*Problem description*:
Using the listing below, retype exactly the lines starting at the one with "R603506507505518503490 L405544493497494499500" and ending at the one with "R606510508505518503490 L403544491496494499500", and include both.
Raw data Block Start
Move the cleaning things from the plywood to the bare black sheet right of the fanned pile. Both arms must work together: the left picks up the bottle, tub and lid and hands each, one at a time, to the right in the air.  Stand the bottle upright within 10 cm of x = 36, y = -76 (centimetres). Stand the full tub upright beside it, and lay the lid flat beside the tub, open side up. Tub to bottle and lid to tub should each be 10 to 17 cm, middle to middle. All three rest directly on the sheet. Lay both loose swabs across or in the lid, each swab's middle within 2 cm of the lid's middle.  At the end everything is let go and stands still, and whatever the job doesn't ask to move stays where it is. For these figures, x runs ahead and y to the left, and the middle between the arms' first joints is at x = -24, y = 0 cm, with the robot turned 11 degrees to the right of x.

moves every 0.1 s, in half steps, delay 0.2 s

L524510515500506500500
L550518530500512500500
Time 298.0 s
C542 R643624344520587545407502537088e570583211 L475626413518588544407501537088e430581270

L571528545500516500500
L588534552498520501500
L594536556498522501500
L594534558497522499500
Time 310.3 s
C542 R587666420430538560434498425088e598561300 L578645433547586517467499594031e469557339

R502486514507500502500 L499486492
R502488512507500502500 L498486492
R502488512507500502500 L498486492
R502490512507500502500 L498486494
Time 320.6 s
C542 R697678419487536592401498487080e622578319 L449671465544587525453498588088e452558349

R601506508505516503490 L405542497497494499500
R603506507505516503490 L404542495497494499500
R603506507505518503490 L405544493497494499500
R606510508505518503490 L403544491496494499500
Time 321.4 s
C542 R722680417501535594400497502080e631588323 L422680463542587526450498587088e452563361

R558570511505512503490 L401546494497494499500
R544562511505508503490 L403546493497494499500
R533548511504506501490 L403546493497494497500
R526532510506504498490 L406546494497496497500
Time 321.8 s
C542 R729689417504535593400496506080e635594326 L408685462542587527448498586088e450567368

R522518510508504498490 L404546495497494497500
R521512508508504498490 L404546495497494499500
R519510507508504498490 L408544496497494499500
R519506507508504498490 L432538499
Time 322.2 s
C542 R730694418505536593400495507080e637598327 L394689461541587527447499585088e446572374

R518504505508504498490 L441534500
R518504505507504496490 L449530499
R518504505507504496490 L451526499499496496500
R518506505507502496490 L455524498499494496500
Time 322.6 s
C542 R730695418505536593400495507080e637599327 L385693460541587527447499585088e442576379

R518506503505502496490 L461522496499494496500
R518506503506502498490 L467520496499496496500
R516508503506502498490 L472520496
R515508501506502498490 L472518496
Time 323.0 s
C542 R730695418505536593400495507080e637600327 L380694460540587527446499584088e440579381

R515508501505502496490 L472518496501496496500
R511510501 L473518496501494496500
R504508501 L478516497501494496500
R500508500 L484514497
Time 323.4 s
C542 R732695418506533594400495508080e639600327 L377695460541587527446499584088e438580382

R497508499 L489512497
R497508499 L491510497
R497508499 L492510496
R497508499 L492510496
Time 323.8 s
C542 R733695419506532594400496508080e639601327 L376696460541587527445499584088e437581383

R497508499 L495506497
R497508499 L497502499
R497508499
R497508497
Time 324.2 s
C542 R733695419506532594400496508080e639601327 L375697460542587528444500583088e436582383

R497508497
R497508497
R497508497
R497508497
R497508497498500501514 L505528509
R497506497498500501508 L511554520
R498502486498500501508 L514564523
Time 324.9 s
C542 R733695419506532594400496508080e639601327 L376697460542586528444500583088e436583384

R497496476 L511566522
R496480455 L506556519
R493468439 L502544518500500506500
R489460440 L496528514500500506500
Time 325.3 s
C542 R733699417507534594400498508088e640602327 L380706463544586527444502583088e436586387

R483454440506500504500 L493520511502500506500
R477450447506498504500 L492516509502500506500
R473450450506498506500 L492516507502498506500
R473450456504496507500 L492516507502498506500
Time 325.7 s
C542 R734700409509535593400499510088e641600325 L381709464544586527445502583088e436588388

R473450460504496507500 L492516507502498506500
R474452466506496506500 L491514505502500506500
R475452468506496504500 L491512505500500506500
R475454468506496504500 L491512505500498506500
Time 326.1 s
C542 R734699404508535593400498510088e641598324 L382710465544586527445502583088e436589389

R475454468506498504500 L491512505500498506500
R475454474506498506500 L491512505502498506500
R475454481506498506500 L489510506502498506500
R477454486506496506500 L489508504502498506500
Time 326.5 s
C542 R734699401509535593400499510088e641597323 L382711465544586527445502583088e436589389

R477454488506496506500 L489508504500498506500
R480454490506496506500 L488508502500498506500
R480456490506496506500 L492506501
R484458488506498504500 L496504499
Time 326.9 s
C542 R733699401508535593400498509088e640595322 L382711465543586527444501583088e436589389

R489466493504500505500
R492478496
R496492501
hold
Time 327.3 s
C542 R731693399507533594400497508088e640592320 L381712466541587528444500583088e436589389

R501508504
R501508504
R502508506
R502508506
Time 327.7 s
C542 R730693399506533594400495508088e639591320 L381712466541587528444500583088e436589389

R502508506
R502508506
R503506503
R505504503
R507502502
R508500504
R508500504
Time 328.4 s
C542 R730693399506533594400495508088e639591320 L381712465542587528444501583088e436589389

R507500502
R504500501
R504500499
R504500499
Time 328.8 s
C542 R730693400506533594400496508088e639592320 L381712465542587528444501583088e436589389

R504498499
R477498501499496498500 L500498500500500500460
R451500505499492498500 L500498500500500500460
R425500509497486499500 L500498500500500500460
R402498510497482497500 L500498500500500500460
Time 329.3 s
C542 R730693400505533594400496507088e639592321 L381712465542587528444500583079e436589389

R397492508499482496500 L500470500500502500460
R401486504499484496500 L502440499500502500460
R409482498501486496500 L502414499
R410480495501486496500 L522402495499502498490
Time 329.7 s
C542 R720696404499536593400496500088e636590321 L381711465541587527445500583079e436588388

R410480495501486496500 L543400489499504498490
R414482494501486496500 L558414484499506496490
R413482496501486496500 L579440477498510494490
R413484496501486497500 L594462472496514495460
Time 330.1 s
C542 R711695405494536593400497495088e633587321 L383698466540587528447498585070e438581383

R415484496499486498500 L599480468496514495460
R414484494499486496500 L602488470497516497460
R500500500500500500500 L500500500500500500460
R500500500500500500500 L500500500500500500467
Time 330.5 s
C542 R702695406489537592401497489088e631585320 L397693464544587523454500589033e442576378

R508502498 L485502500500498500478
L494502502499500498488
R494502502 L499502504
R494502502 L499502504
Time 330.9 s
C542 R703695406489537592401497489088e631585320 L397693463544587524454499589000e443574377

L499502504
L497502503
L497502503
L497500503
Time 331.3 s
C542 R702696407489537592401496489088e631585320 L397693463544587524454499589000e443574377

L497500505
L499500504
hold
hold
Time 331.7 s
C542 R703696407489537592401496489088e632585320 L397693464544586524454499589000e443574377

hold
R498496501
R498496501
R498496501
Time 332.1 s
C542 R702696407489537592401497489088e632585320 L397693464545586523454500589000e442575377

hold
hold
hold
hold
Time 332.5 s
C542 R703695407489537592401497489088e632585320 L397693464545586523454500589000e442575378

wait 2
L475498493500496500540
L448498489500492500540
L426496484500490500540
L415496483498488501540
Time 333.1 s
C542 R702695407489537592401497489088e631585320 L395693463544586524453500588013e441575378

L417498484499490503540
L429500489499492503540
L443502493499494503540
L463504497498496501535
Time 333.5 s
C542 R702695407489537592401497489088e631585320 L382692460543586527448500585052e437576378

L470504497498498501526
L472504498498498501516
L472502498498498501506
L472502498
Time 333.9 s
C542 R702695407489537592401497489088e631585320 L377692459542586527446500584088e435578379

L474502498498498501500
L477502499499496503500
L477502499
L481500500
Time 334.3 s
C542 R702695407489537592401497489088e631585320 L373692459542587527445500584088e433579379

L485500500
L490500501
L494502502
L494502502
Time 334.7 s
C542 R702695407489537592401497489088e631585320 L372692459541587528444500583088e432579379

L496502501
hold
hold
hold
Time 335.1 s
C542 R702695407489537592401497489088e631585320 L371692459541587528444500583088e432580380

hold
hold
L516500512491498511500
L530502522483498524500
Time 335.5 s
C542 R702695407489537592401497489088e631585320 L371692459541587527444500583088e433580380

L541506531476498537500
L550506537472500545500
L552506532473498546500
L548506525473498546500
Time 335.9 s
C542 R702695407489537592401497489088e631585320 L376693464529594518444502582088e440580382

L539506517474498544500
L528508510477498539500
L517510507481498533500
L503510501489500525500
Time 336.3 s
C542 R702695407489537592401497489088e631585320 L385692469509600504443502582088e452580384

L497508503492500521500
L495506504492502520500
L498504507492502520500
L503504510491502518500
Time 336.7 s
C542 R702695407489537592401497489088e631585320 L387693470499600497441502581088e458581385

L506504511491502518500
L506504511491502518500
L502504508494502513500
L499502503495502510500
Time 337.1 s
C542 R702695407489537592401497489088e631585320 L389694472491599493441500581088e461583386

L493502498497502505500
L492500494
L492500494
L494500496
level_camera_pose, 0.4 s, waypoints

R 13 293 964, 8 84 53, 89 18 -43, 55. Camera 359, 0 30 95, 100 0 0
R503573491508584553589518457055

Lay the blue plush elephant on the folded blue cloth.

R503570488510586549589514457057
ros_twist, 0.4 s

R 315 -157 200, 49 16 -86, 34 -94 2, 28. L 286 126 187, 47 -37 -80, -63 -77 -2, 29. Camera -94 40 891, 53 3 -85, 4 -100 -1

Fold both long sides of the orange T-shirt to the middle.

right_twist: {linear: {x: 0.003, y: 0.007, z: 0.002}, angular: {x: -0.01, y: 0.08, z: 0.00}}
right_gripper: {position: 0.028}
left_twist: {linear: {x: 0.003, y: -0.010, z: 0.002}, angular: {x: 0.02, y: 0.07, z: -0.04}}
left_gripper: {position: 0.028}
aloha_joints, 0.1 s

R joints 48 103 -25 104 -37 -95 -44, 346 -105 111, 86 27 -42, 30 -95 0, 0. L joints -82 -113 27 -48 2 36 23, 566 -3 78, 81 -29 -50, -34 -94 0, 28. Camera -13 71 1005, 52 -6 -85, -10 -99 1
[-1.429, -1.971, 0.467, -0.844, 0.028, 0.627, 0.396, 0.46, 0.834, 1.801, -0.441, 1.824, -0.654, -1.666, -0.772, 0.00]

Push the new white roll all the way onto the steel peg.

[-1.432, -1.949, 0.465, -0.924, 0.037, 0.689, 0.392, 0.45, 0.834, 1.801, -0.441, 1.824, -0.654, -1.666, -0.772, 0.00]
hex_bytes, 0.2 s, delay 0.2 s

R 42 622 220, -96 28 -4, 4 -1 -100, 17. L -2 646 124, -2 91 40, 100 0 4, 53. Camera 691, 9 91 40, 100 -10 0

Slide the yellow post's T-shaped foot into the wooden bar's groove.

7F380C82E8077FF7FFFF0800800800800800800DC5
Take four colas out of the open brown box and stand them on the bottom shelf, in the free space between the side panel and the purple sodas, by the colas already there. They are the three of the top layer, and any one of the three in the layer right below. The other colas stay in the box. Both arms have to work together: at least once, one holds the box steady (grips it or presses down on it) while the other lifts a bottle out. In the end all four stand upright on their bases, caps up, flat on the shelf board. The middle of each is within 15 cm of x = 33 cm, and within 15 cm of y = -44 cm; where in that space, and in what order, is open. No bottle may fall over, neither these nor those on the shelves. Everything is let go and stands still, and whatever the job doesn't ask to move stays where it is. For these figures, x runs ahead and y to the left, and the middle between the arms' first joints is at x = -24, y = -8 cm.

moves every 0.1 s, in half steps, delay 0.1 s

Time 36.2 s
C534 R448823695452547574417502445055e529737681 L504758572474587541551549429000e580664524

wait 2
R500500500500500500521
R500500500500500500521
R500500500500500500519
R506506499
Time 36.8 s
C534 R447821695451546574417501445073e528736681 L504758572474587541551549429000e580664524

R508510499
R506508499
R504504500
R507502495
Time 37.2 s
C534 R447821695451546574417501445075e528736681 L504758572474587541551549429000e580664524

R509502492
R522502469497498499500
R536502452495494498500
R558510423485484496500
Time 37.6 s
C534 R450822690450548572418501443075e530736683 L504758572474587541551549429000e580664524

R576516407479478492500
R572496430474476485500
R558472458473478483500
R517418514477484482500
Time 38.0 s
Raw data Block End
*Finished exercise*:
R603506507505518503490 L405544493497494499500
R606510508505518503490 L403544491496494499500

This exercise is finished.